Both aortic arch pulse wave velocity (PWV), a marker of medial arterial stiffness, and coronary artery calcification (CAC), a marker of coronary atherosclerosis, have been shown to be associated with all-cause death, cardiovascular (CV) events, and end-stage renal disease. We investigated whether CAC and PWV predict earlier kidney events, such as incident albuminuria and loss of estimated glomerular filtration rate (eGFR), when interventions targeting these measures may improve long-term outcomes.

Methods

We conducted a prospective, community-based cohort study of Dallas Heart Study participants who underwent PWV and CAC measurement. eGFR was calculated using the 4-variable MDRD formula. The primary outcome of composite kidney events after 7 years of follow-up was incident chronic kidney disease (CKD) (albuminuria or eGFR <60 mL/min/1.73 m2) or a decrease in eGFR >2.5 mL/min/1.73 m2 per year. Secondary outcomes were CV events (myocardial infarction, stroke, coronary revascularization, and CV death) and death at a median follow-up of 13 years. Associations with composite kidney events and CV events and death were measured using logistic and Cox Proportional Hazards regression, respectively.

Results

A total of 2,062 participants had a mean age 45±9.3 years, 56% were female, 47% were African American, 10% had diabetes mellitus, and 7% had CKD at baseline. There were 187 kidney events, 177 CV events, and 165 deaths. Log transformed CAC taken continuously was associated with composite kidney events, aOR (95% CI), 1.16 (1.06, 1.27), CV events, aHR (95% CI) 1.38 (1.27, 1.51), and death, aHR (95% CI) 1.19 (1.10, 1.29) (Figure).
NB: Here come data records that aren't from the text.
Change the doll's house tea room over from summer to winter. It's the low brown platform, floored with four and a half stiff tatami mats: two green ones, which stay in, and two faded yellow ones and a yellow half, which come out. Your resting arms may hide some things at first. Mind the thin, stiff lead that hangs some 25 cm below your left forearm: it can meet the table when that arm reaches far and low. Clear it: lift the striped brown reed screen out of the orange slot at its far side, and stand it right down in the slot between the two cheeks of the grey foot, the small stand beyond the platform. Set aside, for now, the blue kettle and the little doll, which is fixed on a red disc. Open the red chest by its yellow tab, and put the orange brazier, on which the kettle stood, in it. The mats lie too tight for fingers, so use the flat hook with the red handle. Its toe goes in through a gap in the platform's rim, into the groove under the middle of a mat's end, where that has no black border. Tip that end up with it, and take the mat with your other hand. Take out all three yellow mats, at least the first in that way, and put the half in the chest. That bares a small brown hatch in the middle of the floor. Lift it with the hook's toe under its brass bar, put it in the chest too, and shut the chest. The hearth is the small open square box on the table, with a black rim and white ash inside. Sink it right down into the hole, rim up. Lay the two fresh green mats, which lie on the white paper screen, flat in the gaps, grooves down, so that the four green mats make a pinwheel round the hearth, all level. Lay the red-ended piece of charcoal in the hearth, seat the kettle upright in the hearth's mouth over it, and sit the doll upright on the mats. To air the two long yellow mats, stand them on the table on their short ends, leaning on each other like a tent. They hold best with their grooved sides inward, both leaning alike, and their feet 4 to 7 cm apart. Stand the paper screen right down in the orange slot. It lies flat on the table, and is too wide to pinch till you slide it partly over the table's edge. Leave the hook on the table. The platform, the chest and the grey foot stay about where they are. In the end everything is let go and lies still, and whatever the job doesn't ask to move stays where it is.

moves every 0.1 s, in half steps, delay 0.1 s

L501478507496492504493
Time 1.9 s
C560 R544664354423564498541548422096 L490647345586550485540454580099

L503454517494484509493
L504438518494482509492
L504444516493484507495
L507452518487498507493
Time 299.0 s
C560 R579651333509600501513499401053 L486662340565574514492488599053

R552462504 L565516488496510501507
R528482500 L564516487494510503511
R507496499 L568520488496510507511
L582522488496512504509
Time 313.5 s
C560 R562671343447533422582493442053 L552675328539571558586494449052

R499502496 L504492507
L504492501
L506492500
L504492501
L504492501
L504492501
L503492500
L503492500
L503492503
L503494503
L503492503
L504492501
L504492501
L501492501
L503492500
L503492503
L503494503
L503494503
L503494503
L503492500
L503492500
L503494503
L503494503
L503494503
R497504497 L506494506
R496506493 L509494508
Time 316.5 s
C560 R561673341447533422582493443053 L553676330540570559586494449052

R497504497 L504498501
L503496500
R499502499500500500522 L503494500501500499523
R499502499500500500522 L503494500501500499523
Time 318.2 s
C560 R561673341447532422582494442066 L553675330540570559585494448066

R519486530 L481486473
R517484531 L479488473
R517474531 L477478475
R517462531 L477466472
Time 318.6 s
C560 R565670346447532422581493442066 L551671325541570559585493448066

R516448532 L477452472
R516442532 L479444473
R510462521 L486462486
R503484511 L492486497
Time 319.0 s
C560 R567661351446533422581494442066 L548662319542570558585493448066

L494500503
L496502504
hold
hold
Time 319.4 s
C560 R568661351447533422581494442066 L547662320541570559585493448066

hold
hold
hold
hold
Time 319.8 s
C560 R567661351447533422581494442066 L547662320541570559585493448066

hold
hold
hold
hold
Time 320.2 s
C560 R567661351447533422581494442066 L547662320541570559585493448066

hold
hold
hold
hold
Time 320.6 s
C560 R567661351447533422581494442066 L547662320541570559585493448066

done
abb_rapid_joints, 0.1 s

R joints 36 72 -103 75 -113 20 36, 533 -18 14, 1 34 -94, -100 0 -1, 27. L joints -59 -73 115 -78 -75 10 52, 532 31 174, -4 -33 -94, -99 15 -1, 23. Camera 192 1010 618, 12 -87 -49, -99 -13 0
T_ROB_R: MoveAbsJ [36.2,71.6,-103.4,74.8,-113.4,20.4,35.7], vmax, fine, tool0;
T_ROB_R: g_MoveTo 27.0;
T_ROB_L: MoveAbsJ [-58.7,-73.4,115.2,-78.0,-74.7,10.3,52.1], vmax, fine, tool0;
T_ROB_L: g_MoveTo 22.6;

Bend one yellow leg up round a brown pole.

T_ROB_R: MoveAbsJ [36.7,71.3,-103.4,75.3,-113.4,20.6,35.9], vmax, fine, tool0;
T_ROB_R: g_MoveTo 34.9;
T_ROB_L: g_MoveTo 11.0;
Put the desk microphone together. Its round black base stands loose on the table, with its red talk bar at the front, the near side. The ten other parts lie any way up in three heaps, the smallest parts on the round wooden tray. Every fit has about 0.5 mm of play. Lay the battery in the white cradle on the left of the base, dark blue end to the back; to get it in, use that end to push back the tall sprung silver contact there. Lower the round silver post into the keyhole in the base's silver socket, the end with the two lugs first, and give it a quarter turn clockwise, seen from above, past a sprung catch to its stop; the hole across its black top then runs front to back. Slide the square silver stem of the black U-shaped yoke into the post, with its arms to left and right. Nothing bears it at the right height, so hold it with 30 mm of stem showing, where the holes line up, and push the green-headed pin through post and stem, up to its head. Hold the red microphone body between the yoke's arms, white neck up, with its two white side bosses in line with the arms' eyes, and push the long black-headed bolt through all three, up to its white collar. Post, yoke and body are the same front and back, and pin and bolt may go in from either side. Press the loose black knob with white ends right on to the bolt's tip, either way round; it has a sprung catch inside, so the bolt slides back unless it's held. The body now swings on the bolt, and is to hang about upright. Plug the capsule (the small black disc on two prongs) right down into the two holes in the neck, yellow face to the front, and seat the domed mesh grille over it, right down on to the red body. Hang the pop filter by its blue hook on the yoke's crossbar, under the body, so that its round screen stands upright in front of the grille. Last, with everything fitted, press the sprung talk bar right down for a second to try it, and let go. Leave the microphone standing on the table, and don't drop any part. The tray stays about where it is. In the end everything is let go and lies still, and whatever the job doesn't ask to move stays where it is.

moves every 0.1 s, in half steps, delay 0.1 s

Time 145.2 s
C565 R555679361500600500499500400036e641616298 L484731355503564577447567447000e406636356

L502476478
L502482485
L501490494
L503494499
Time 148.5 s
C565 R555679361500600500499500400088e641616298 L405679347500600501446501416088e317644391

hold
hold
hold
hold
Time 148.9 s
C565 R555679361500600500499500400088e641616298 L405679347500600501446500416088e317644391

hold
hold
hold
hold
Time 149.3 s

CAC ≥100 Agatston units was associated with CV events, aHR (95% CI), 2.21 (1.49, 3.28) and death, aHR (95% CI) 2.30 (1.57, 3.37), but not kidney events. PWV taken continuously or in tertiles was not associated with kidney events, CV events, or death.

Conclusion

CAC, but not PWV, was independently associated with CKD incidence and progression, CV events, and death. These results suggest that CAC may be a useful tool to predict clinically meaningful early kidney outcomes in addition to CV events and death.